The following features are required to facilitate cloning in a vector:
- Origin of replication (Ori)
- Selectable marker
- Cloning of recognition site
- Small size of vector.
Plasmid Vectors
Plasmids are extrachromosomal, self-replicating, usually circular, double-stranded DNA molecules, found naturally in many bacteria and also in some yeast. The plasmid molecules may be present in 1 or 2 copies or in multiple copies (500-700) inside the host organism. These naturally occurring plasmids have been modified to serve as vectors in the laboratory. pBR 322 is an ideal plasmid sector and easily manipulated. It is the first artificial cloning vector constructed in 1977 by Boliver and Rodriguez.
- In the name P signifies plasmid, B and R are the two initials of the scientists who developed it.
- It contains origin of replication (ori) which allows production of multiple copies per cell.
- has the two selectable markers (antibiotic resistance genes) : tetracycline, tetR and ampicillin ampR
- also possesses unique recognition sites or cloning sites for 12 restriction enzymes (endonucleases). Two unique sites, Pst I and Pvu I are located withing the amp gene and Bam HI, Sal I with in tet gene, etc.
Bacteriophage DNA
For preparing a genomic library of an eukaryote with a quite large DNA fragments or even whole genomes, the requirements of cloning are fulfilled by lambda phage derivatives used for transferring the genetic material from one bacterium to other. From these, cloning of 20-25 kb is possible.

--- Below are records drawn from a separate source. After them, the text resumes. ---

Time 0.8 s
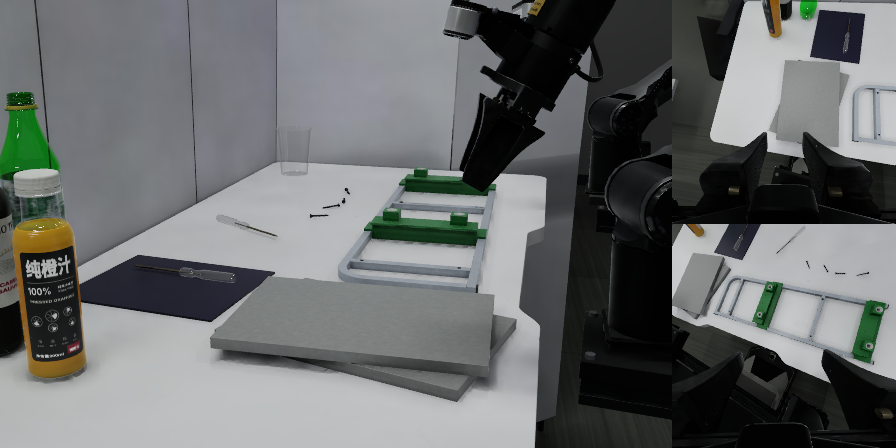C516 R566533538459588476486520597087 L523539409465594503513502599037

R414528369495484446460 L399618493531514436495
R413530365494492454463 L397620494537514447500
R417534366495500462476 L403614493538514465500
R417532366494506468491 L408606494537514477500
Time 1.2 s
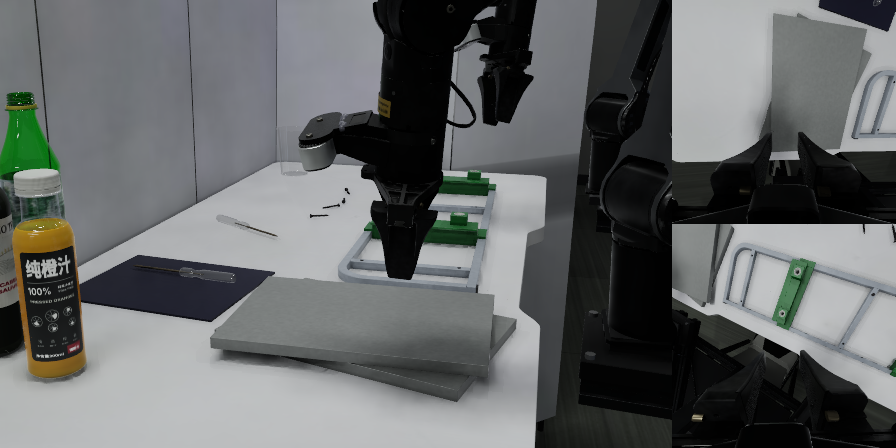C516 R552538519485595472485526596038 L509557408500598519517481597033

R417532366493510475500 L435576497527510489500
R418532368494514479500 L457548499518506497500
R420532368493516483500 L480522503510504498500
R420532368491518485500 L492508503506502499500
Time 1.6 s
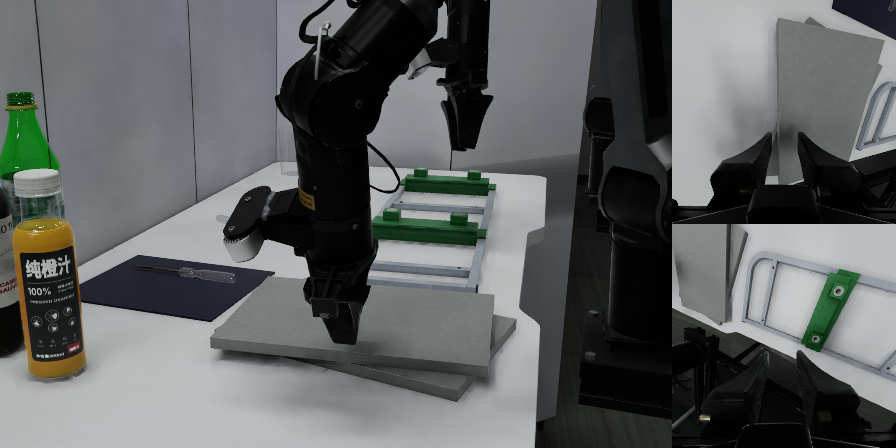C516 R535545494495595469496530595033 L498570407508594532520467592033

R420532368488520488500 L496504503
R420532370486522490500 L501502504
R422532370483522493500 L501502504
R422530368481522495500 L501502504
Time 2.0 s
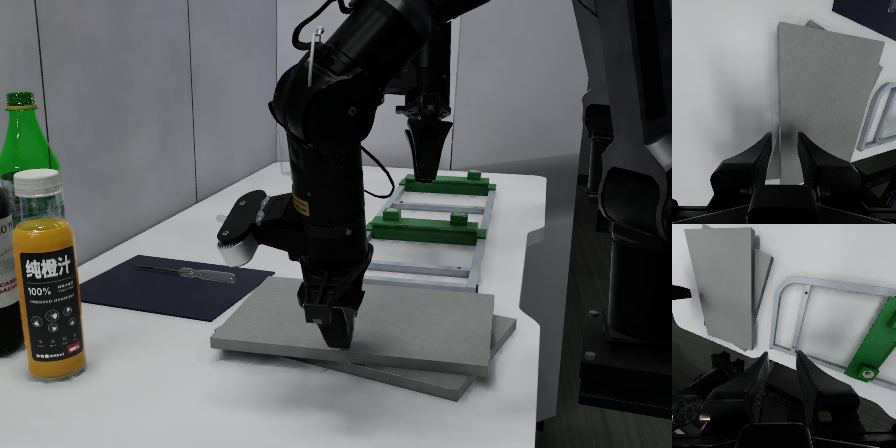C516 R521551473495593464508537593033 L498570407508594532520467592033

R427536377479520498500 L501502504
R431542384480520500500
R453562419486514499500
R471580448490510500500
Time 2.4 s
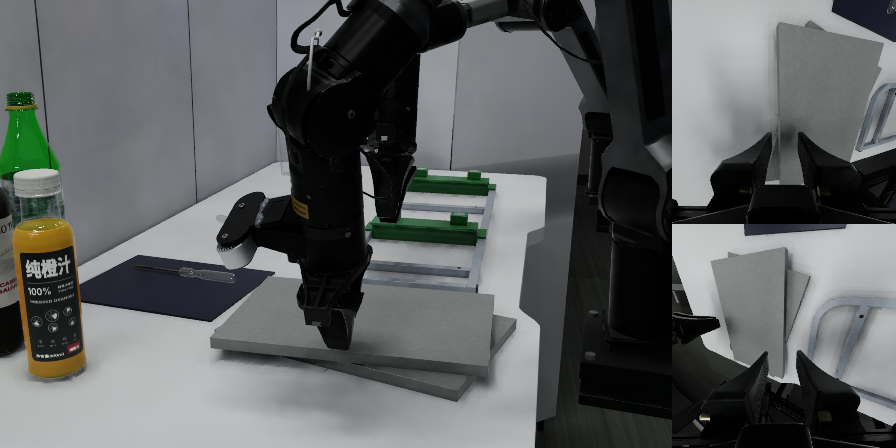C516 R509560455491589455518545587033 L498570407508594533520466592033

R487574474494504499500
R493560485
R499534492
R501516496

These consist of linear double stranded DNA molecules, which have been engineered in the way that their lytic cycle is possible but lysogenic cycle is not possible. The lambda phage genome is of about 50 kbp circular DNA. It follows either a lytic path or a lysogenic path. Lytic path may be switched towards the lysogeny and vice-versa.
The lambda cloning vectors are of two types:
- The insertion vector, accepts inserts only 12 kbp long at a single multiple cloning site
and
vectors.
- The replacement vector, which accepts inserts 9-23 kbp long with the involvement of replacement of a non-essential part (stuffer) of genome, e.g. EMBL3 and EMBL4 vectors.